It might help to look at the mechanics of this surprisingly-blatant ledgerdemain; whereby the design of our state retirement program is more reminiscent of the suitcase full of scrap-paper IOUs from the movie Dumb And Dumber than something becoming of the world's most wealthy and powerful nation.

Firstly, since the government is structurally in deficit, it can't "save" money at all, for anything -- no matter how tortured the book-keeping. That means when the SSA takes in revenue and uses it to buy some US Treasury securities, the government is immediately spending this money (the purchase of official as opposed to private securities is essentially an admission that the government is broke and just needs more revenues). It then has to raise more revenue in the future to pay interest on those securities (about $200 billion/yr now goes just to pay interest on entitlement obligations, in fact). The situation is worse if the securities are "called in" (redeemed early by the buyer) -- then the government has to somehow return all the remaining principle (which it already spent) immediately, which translates to yet another revenue-raising pressure. Far fetched? Not at all: this additional factor looks set to kick in around 2018.

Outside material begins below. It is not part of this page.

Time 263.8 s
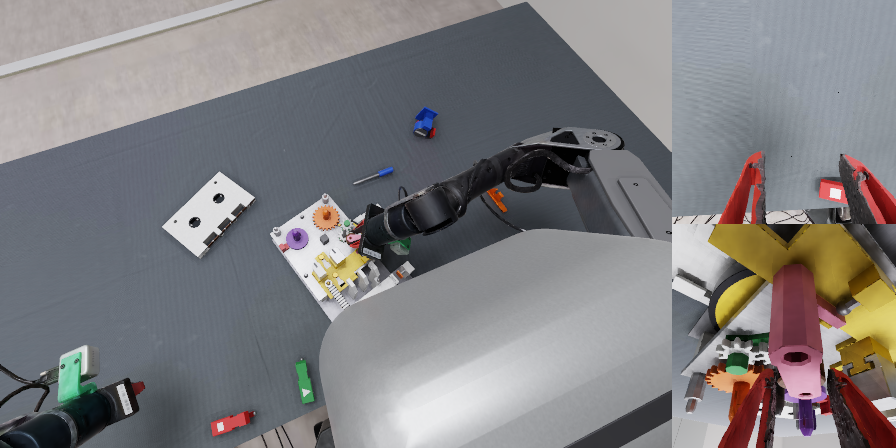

The upshot is that if there is a solvency problem with social security, it starts in 2012: this is the date when taxes will have to be raised, inflation increased, spending cut, or social security benefits cut -- just to stay afloat. Then it gets worse in 2018 when the "trust fund" starts shrinking (i.e. is net drawn-down).

In fact it is probably more honest and illuminating to simply imagine that there is no trust fund when analyzing social security's solvency -- because there is by definition no "value" in the trust fund we have.

There is of course a weaselly way out of this dilemma for the government: they can just accelerate inflation while under-reporting it, so that entitlement disbursements gradually diverge downwards from the real expenses of beneficiaries. Currently they've already been doing this to the tune of at least 42%. I'm sure they'll be banking on more of this effect to help make ends meet. The problem is that the scam will become more and more obvious the larger it is, and at some point it will create a humanitarian disaster in the quantity of people it leaves destitute.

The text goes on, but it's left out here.